Satu pria paruh baya, Alisha menebak, seusia ayahnya. Dan satu lagi, pria yang mungkin seumuran dengannya. Mereka mengenakan stelan jas formal.
Mereka duduk berhadapan dengan Hilman dan Arya. Serempak, saat Mia dan Alisha memasuki ruang rapat, mereka berdiri, demi menghormati wanita.
Dua pria yang baru dilihat Alisha menjulurkan tangannya dan memperkenalkan diri mereka masing-masing.
Ternyata, pria paruh baya itu adalah salah satu petinggi BIN.
Mendatangi Alisha secara khusus seperti ini, tentunya suatu hal di luar kebiasaan. Membuat Alisha berpikir, pastilah misi yang diembannya sangat besar. Hingga mereka harus ikut turun tangan.
"Informasi yang kami dapat, terjadi kekacauan di pernikahanmu kemarin?" tanya lelaki paruh baya, Samuel, setelah Alisha dan Mia duduk.
"Ya. Seseorang berusaha membunuhku dengan belati. Kemudian ada pria Rusia yang memaksa ingin masuk ke dalam." Alisha menjawab dengan tenang.
"Kamu harus segera mendapatkan file itu. Bujuk suamimu untuk menyerahkannya secara sukarela. Jika tidak ...."
"Jika tidak?" Alisha mengulang ucapan Samuel yang menggantung.
"Gunakan segala cara. Meski harus membunuhnya."

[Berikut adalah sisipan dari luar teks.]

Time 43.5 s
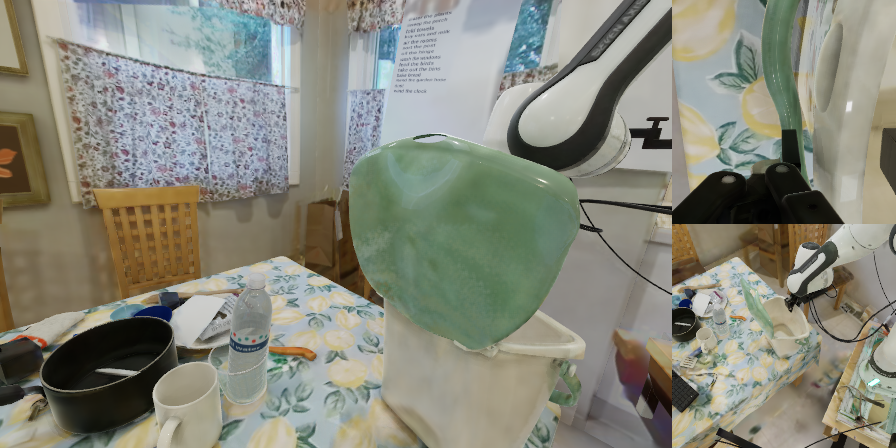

"APA?!" Alisha berdiri sambil menggebrak meja. Tidak salah dengar? Membunuh katanya? Meski Alisha tidak cinta Adrian, tapi dia adalah suaminya. Membunuhnya, itu artinya membuatnya menjadi janda.
Ya Tuhan. Kekonyolan apa ini? Mereka baru saja menikah kemarin. Orang ini begitu mudah mengucapkan perkataan mengambil nyawa orang lain.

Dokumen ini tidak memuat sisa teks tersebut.